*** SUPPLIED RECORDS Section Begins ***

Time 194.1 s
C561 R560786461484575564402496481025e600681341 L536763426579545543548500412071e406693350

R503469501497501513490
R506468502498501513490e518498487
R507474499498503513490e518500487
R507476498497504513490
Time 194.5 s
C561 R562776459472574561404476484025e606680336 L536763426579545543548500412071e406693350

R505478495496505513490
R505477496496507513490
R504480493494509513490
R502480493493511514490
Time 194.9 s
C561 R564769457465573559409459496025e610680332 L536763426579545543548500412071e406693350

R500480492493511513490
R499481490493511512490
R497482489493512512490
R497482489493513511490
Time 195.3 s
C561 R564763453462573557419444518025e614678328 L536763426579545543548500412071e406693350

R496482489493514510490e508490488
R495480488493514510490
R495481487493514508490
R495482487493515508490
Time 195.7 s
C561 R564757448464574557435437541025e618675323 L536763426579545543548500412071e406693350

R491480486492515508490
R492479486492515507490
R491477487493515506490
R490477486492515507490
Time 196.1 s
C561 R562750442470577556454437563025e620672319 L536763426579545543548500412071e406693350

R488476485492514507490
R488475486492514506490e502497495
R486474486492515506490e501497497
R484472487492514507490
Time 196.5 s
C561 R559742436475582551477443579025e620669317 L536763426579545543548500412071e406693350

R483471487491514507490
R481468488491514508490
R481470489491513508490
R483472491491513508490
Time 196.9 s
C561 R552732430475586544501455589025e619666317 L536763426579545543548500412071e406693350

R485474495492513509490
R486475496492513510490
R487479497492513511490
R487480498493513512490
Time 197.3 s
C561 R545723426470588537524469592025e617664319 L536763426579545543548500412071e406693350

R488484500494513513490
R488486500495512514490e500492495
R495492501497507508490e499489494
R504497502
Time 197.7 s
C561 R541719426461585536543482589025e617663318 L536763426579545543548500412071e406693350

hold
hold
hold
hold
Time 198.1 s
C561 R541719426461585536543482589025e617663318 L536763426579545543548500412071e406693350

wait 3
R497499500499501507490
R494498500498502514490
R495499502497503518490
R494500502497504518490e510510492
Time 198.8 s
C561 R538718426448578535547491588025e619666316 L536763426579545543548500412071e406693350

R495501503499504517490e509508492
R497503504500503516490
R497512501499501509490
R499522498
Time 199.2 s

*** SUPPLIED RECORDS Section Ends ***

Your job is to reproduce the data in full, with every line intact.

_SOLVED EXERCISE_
Time 194.1 s
C561 R560786461484575564402496481025e600681341 L536763426579545543548500412071e406693350

R503469501497501513490
R506468502498501513490e518498487
R507474499498503513490e518500487
R507476498497504513490
Time 194.5 s
C561 R562776459472574561404476484025e606680336 L536763426579545543548500412071e406693350

R505478495496505513490
R505477496496507513490
R504480493494509513490
R502480493493511514490
Time 194.9 s
C561 R564769457465573559409459496025e610680332 L536763426579545543548500412071e406693350

R500480492493511513490
R499481490493511512490
R497482489493512512490
R497482489493513511490
Time 195.3 s
C561 R564763453462573557419444518025e614678328 L536763426579545543548500412071e406693350

R496482489493514510490e508490488
R495480488493514510490
R495481487493514508490
R495482487493515508490
Time 195.7 s
C561 R564757448464574557435437541025e618675323 L536763426579545543548500412071e406693350

R491480486492515508490
R492479486492515507490
R491477487493515506490
R490477486492515507490
Time 196.1 s
C561 R562750442470577556454437563025e620672319 L536763426579545543548500412071e406693350

R488476485492514507490
R488475486492514506490e502497495
R486474486492515506490e501497497
R484472487492514507490
Time 196.5 s
C561 R559742436475582551477443579025e620669317 L536763426579545543548500412071e406693350

R483471487491514507490
R481468488491514508490
R481470489491513508490
R483472491491513508490
Time 196.9 s
C561 R552732430475586544501455589025e619666317 L536763426579545543548500412071e406693350

R485474495492513509490
R486475496492513510490
R487479497492513511490
R487480498493513512490
Time 197.3 s
C561 R545723426470588537524469592025e617664319 L536763426579545543548500412071e406693350

R488484500494513513490
R488486500495512514490e500492495
R495492501497507508490e499489494
R504497502
Time 197.7 s
C561 R541719426461585536543482589025e617663318 L536763426579545543548500412071e406693350

hold
hold
hold
hold
Time 198.1 s
C561 R541719426461585536543482589025e617663318 L536763426579545543548500412071e406693350

wait 3
R497499500499501507490
R494498500498502514490
R495499502497503518490
R494500502497504518490e510510492
Time 198.8 s
C561 R538718426448578535547491588025e619666316 L536763426579545543548500412071e406693350

R495501503499504517490e509508492
R497503504500503516490
R497512501499501509490
R499522498
Time 199.2 s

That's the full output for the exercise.